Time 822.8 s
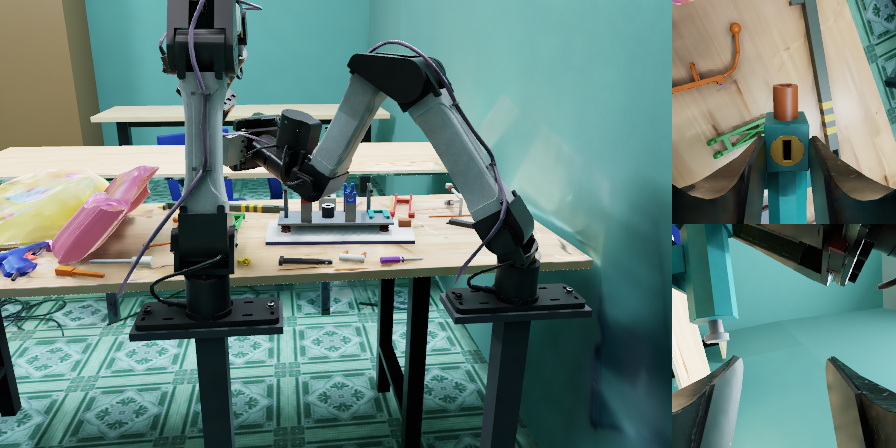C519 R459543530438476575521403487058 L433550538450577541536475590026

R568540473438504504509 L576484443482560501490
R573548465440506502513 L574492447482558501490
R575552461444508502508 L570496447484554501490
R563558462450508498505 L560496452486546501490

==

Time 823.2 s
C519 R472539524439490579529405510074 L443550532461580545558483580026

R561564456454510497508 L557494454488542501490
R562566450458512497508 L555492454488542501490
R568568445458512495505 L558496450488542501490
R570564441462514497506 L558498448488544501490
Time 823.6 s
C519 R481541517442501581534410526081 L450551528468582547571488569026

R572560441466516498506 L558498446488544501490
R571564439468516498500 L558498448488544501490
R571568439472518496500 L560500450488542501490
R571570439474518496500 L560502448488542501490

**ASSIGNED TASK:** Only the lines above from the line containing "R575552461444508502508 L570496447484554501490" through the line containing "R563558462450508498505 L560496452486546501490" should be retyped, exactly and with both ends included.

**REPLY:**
R575552461444508502508 L570496447484554501490
R563558462450508498505 L560496452486546501490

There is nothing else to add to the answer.